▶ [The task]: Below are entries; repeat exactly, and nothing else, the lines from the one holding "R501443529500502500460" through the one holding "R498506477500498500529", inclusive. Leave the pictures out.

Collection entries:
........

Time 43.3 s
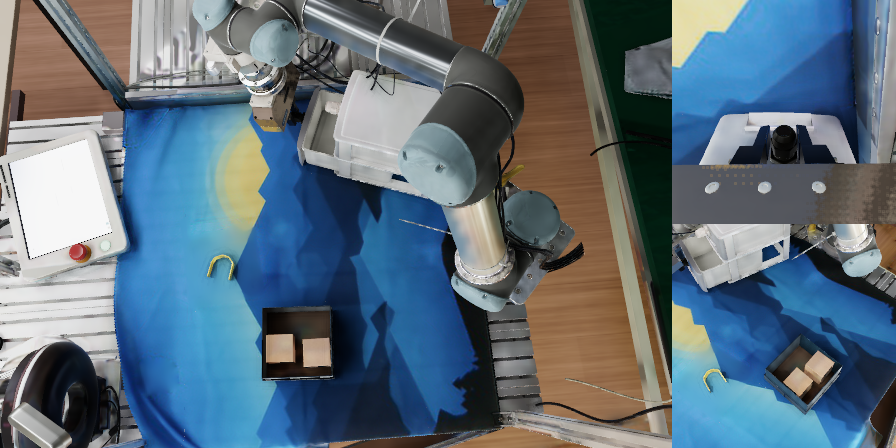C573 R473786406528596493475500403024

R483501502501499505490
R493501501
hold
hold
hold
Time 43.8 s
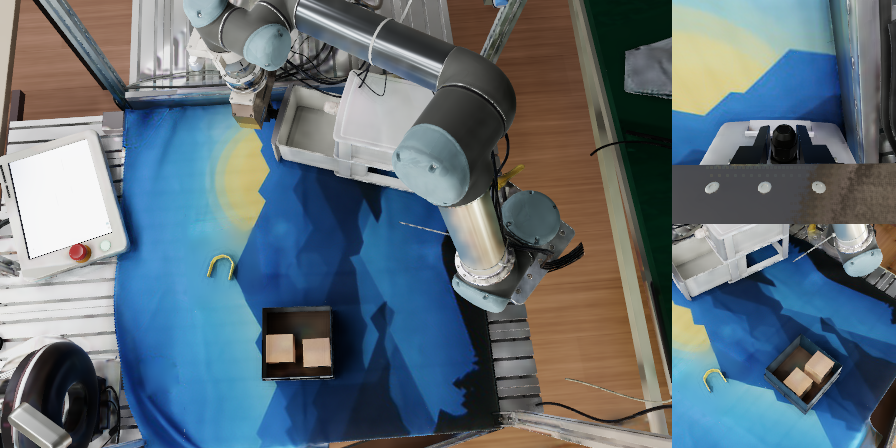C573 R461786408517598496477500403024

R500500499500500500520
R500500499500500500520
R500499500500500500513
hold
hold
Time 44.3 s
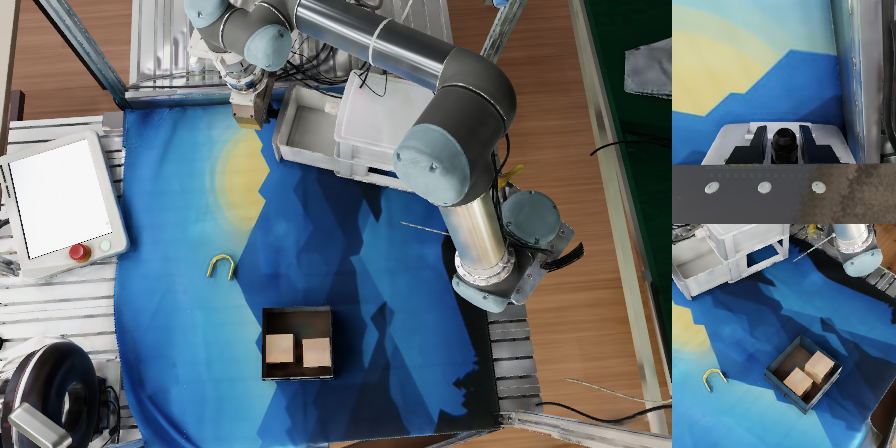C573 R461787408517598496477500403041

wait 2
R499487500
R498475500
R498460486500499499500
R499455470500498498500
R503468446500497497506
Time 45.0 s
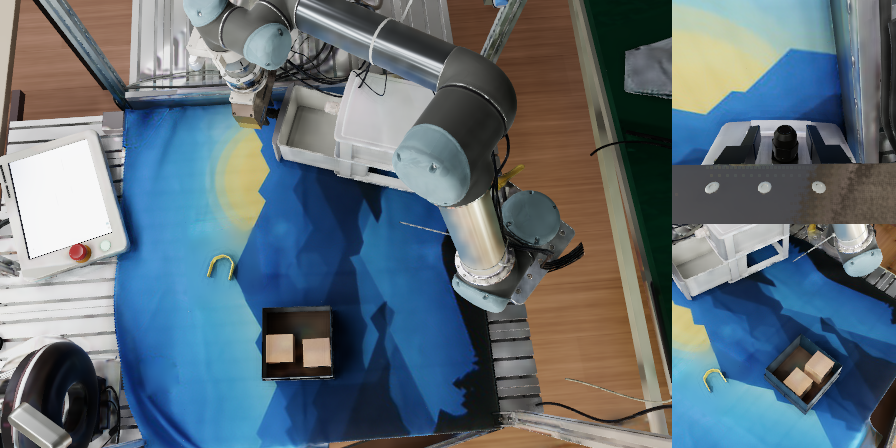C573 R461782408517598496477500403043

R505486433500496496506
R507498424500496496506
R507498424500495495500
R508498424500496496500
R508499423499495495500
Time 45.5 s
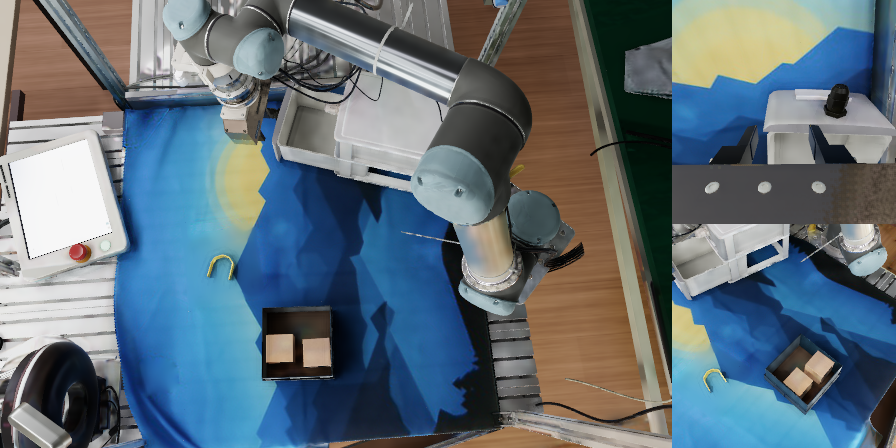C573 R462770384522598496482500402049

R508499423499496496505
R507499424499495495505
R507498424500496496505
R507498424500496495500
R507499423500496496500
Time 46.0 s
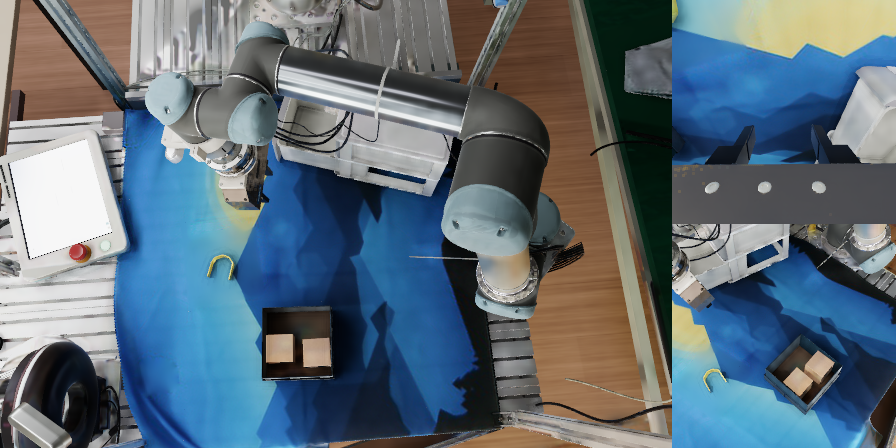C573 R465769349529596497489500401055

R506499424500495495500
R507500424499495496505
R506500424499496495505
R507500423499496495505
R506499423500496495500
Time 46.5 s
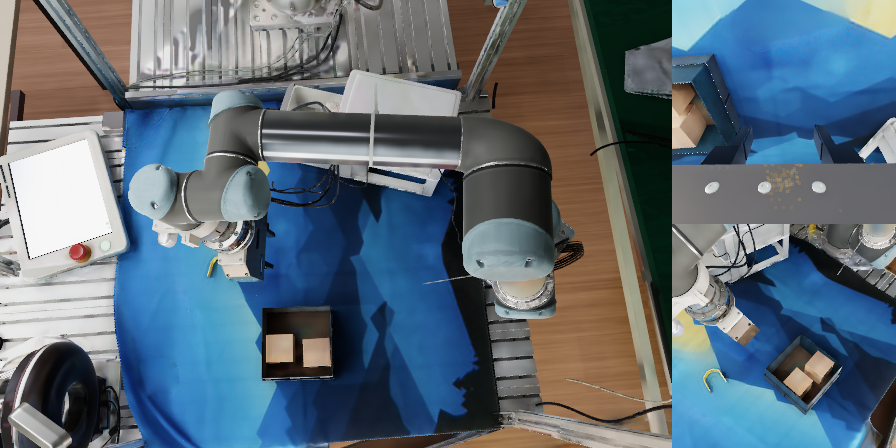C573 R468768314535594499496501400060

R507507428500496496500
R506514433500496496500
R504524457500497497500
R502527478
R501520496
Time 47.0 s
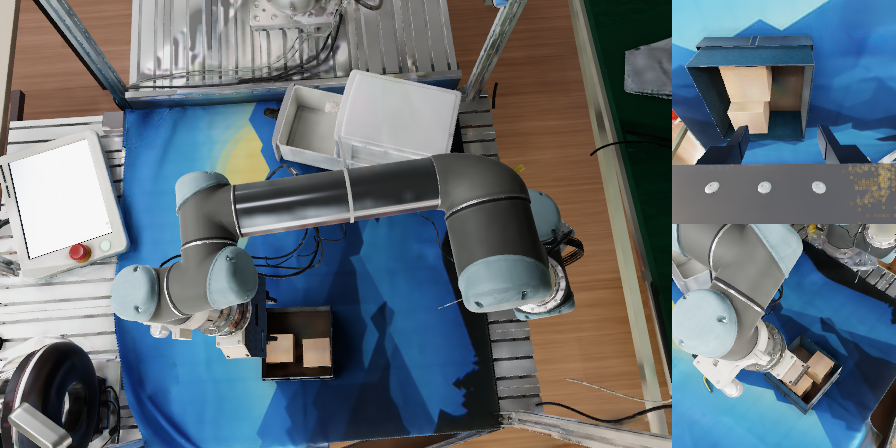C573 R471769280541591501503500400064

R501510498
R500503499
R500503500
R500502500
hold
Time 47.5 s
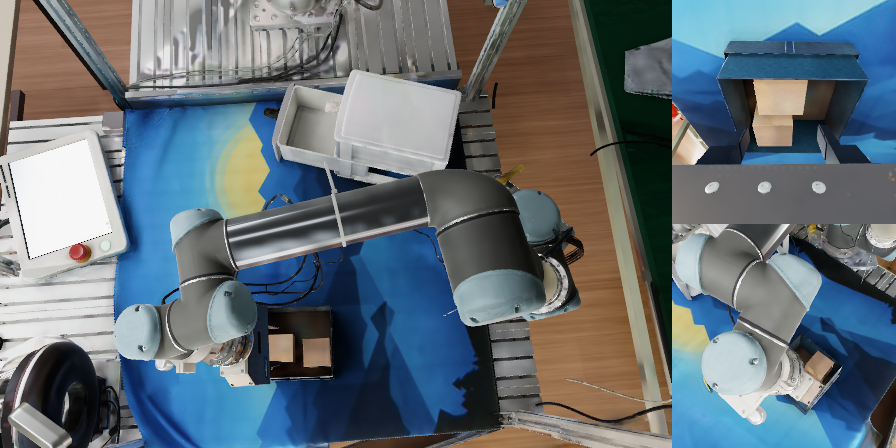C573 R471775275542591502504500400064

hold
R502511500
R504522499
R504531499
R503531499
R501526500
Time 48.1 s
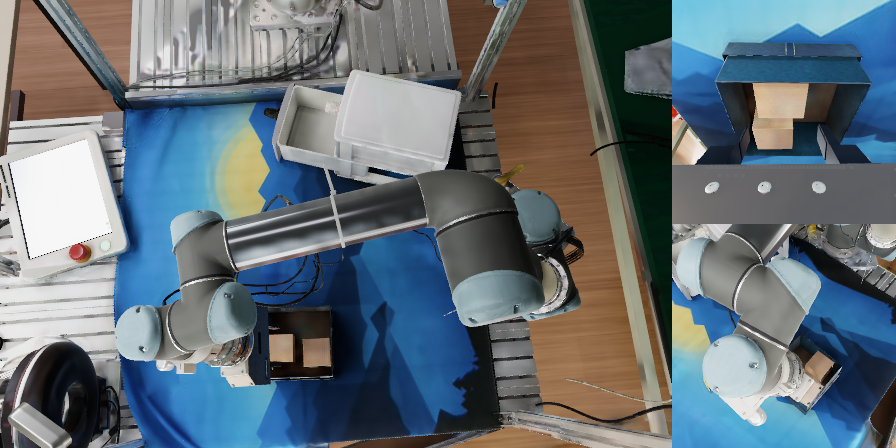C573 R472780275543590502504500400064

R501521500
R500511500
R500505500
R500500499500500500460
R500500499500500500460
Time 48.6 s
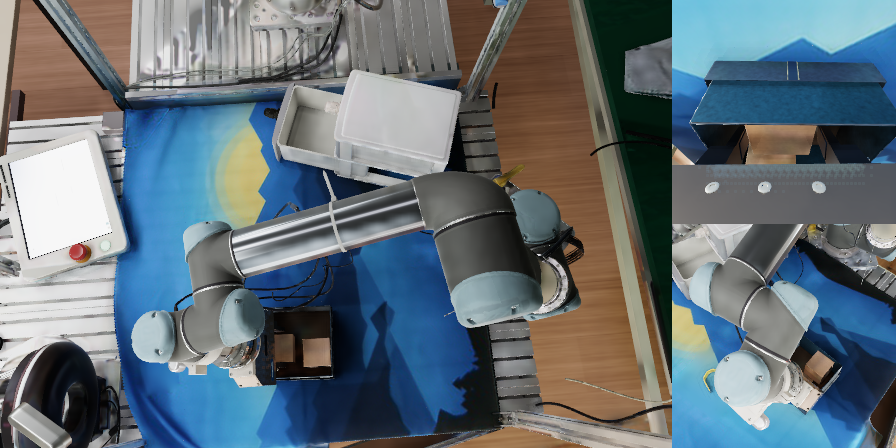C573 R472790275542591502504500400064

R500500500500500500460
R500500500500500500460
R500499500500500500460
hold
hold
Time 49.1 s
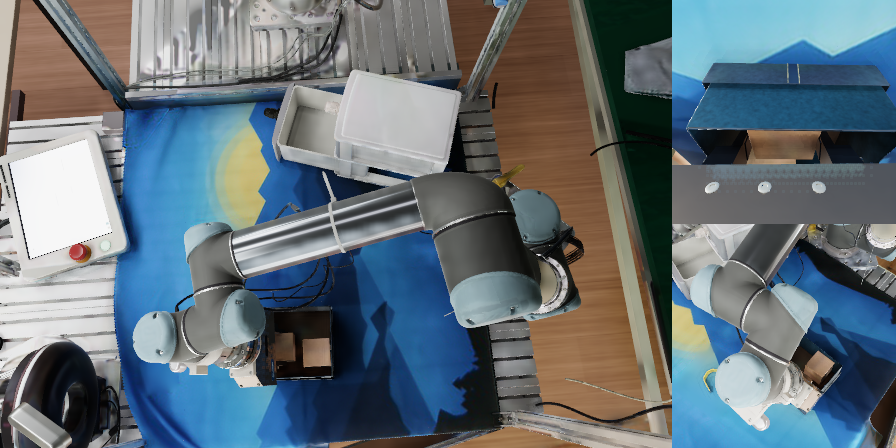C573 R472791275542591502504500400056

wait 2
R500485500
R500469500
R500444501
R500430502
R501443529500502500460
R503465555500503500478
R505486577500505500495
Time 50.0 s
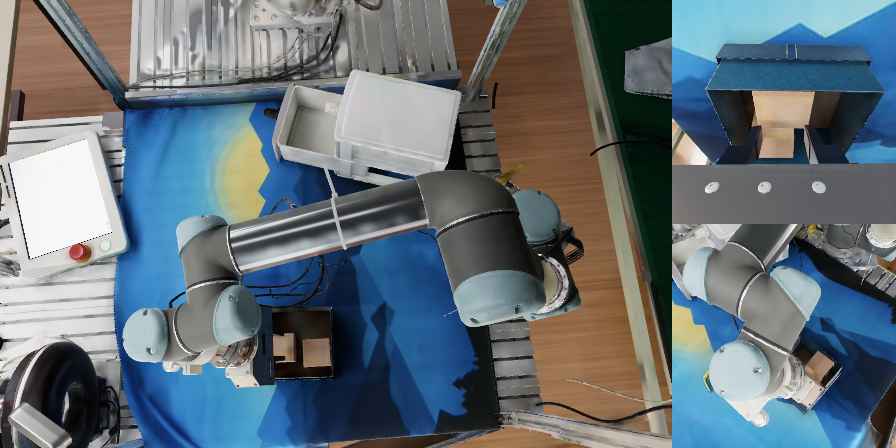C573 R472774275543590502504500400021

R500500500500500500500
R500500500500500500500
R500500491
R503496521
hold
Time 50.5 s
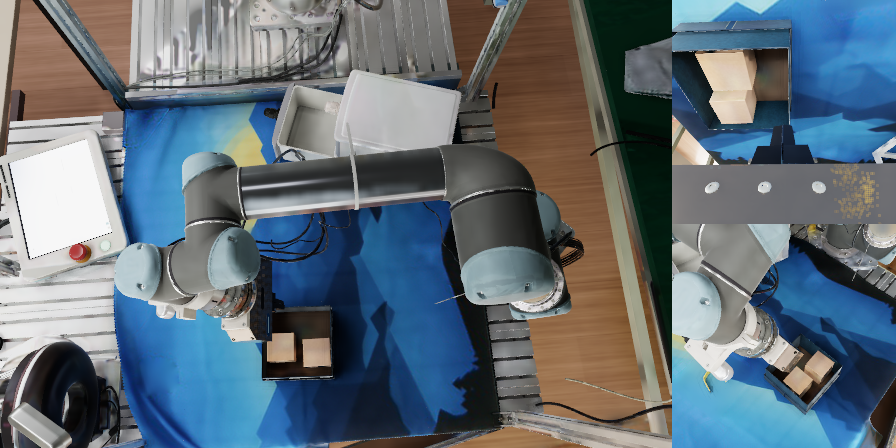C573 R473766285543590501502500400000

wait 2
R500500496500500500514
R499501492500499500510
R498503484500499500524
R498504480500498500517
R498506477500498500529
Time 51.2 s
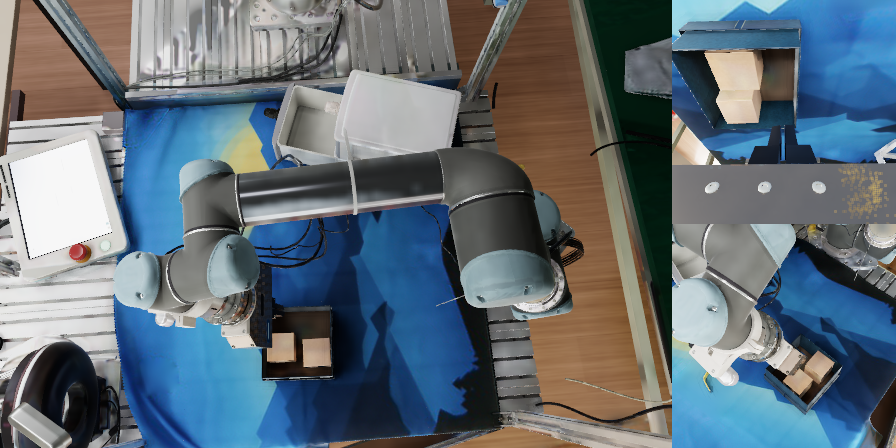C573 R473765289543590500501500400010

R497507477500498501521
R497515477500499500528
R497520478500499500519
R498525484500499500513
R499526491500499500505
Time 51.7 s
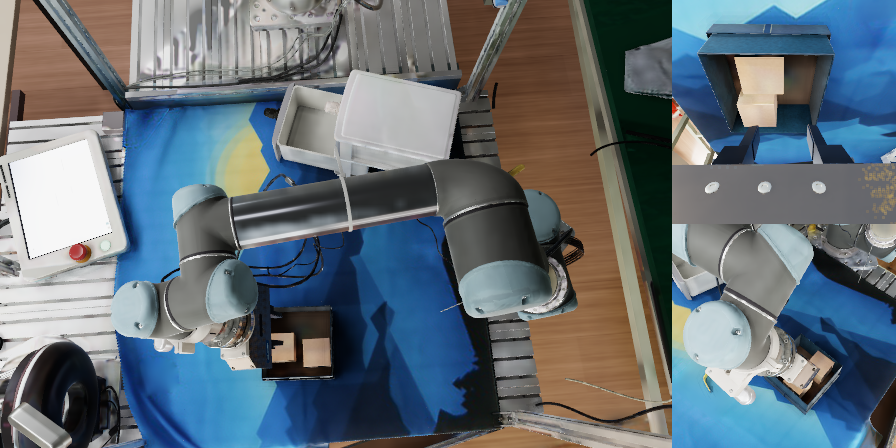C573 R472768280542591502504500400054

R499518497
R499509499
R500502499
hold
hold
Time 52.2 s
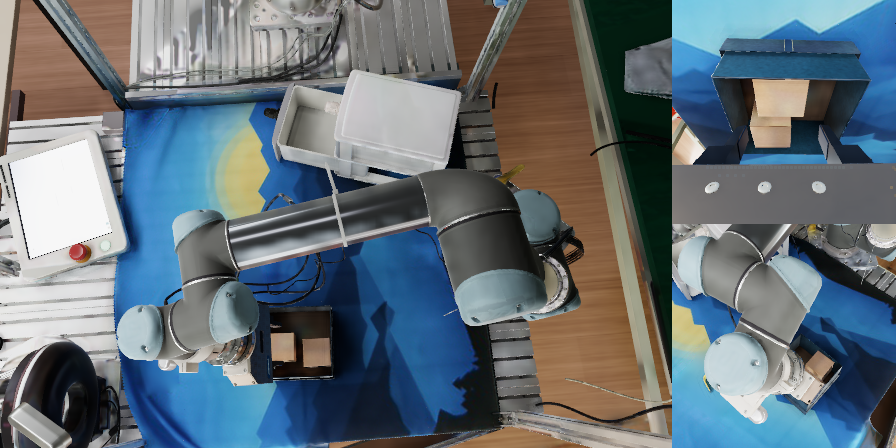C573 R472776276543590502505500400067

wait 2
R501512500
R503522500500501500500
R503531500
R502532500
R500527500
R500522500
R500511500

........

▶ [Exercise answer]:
R501443529500502500460
R503465555500503500478
R505486577500505500495
Time 50.0 s
C573 R472774275543590502504500400021

R500500500500500500500
R500500500500500500500
R500500491
R503496521
hold
Time 50.5 s
C573 R473766285543590501502500400000

wait 2
R500500496500500500514
R499501492500499500510
R498503484500499500524
R498504480500498500517
R498506477500498500529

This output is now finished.